Por Maximiliano Tomas
Hace poco leí una declaración con la que no podría estar más de acuerdo. Decía algo así como que escribir, mal que bien, puede escribir cualquiera. Pero que el oficio de traductor estaba reservado para pocos, porque para ser un buen traductor no alcanza con saber escribir: hay que ser, primero, un gran lector, y además un profesional dedicado, abnegado, paciente, culto, talentoso, inteligente y sensible. Y a pesar de todos estos requisitos y por alguna misteriosa razón, al menos en la Argentina de hoy, el oficio de traductor está subvalorado (y es uno de los peor pagos de toda la industria editorial). Así nos va a todos nosotros como lectores, y desde hace décadas nos conformamos con las versiones castizas de las novelas y los cuentos que nos llegan no ya de autores rusos o japoneses, sino también de idiomas con los que estamos más familiarizados, como el italiano o el inglés. Lo sabemos: hubo un tiempo en que en la Argentina se traducía mucho y bien (digamos hasta principios de la década del 70: Borges, Ocampo, Bernárdez, Cortázar, Bianco, Pezzoni, Walsh), pero esos tiempos quedaron muy, muy atrás. Ahora, como dice el poeta (y traductor) Guillermo Piro, nos tenemos que acostumbrar a leer libros hechos por españoles que ni siquiera están traducidos para España sino, al parecer, para la calle periférica de un barrio desconocido de las afueras de Madrid.

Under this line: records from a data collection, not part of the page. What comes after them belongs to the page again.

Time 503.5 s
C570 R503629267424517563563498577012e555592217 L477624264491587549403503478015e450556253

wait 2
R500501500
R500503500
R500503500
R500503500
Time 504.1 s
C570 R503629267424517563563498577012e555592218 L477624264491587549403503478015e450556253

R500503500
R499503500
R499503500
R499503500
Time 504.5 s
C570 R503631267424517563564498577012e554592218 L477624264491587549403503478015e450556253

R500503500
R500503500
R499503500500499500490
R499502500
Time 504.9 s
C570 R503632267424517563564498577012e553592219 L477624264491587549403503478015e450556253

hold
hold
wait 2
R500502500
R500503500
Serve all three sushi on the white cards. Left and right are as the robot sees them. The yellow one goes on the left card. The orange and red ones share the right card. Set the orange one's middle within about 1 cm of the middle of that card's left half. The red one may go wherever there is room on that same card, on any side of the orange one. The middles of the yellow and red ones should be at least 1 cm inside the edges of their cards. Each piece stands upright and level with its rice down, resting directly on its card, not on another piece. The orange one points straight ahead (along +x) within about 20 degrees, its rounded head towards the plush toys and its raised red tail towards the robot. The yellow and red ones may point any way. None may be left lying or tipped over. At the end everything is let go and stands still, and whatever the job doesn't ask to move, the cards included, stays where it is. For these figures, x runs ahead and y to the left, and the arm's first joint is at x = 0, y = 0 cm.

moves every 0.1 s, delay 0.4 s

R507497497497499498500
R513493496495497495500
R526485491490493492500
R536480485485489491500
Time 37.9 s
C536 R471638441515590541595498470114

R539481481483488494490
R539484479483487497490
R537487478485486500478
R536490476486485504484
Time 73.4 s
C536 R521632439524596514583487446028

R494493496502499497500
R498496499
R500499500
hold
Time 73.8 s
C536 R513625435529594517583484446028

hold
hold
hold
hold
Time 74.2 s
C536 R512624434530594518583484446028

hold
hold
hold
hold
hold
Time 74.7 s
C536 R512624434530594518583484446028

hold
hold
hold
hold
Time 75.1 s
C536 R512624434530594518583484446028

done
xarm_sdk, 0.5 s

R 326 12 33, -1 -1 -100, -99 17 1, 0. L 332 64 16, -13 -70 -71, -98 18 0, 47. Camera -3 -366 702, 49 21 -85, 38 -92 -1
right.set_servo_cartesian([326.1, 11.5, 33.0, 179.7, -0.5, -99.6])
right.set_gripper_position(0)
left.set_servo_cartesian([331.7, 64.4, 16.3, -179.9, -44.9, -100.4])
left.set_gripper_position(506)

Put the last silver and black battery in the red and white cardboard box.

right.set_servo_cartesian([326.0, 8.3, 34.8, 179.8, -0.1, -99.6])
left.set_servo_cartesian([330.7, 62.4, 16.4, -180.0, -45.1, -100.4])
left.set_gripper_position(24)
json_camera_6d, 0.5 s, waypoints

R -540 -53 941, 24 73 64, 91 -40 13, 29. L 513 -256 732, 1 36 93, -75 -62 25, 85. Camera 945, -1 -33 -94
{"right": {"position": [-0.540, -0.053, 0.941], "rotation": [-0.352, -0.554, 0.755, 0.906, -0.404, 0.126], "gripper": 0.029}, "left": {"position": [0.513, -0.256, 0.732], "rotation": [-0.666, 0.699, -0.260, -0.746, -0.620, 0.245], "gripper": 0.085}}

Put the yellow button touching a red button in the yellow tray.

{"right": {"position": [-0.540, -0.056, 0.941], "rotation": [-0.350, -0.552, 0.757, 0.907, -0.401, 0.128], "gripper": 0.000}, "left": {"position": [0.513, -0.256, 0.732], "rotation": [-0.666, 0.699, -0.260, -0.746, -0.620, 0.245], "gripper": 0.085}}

No es un problema nuevo, pero no por eso deja de ser central (muy de a poco las cosas van cambiando, gracias a algunas editoriales independientes que están volviendo a encargar traducciones locales). Puede advertirse ya la degradación del oficio, aunque no sea el conflicto central del libro, en la novela El traductor, reeditada hace algunos meses por Eterna Cadencia y publicada por primera vez en 1998. El libro (una de esas novelas casi extraterrestres que por fortuna brotan cada tanto en la literatura argentina, y le otorgan buena parte de su fuerza y singularidad, como pueden ser Plop, Las islas o El desierto y su semilla) llega de nuevo a los lectores precedido por su mito, y por la trágica historia de su autor, el periodista, psicólogo y traductor Salvador Benesdra. Nacido en 1952 y docente de epistemología genética, Benesdra dominaba seis idiomas además del castellano y había empezado a estudiar el séptimo (japonés) al momento de tirarse de un décimo piso, el 2 de enero de 1996. A pesar de haber sido finalista del Premio Planeta, Benesdra, que había sufrido brotes psicóticos, jamás llegó a ver su novela (una oscura historia de amor, sexo y frustraciones amorosas y laborales de más de seiscientas páginas, que puede ser leída como una despiadada crítica al clima de exitismo y miseria imperante en la década del 90) publicada.
Ricardo Zevi, el protagonista del libro, sufre como traductor de libros en una empresa “progresista” que lo explota como si estuviera empleado en un gulag. Un lugar donde es utilizado, ignorado y maltratado, y con el tiempo reemplazado por una chica recién salida del secundario, que “había hecho toda la escolaridad en inglés”. Luego de caer en la cuenta de la trampa que la editorial Turba le había tendido (“¡De modo que yo le tenía que enseñar a traducir desde cero a quien la empresa había elegido para reemplazarme! Esto debe sentir una empleada que depende vitalmente de un trabajo cuando el jefe la obliga a acostarse con él”), Zevi mantiene un diálogo inolvidable con Celeste, en el que Benesdra aprovecha para ajustar cuentas con los traductores improvisados: “Además están todas las trampas de la falsa similitud, que entre lenguas romances son fatales. ¿Sabés cuántos chantas traducen el pois nao brasileño ‘pues no’, aunque es exactamente lo contrario, o el stare stanco italiano por ‘estar estancado’, en lugar de ‘estar cansado’? En francés tenés de esas trampas a carradas. Te juro que en una novela he leído cómo un personaje se apoyaba sobre su ‘orejero’, en lugar de su almohada, porque el tipo que lo tradujo se consideró suficientemente intuitivo para no necesitar consultar oreiller en un diccionario”.
La novela de Benesdra es mucho más compleja, de todas maneras, que lo que parece en esta síntesis. Sobre todo porque gira alrededor del amor que este traductor de izquierdas cultiva, con desesperación, por una chica evangelista que conoce de casualidad, y a la que intenta satisfacer sexualmente sin éxito a pesar de probar todos los métodos imaginables (incluso, o sobre todo, obligarla a prostituirse y mantenerlo con el fruto de esas transacciones). El traductor es un libro oscuro, intenso y agotador que, quedó dicho, parece salido de la nada. Pero que por su potencia y excepcionalidad está condenado a ocupar un lugar a la vez periférico y central en la literatura argentina.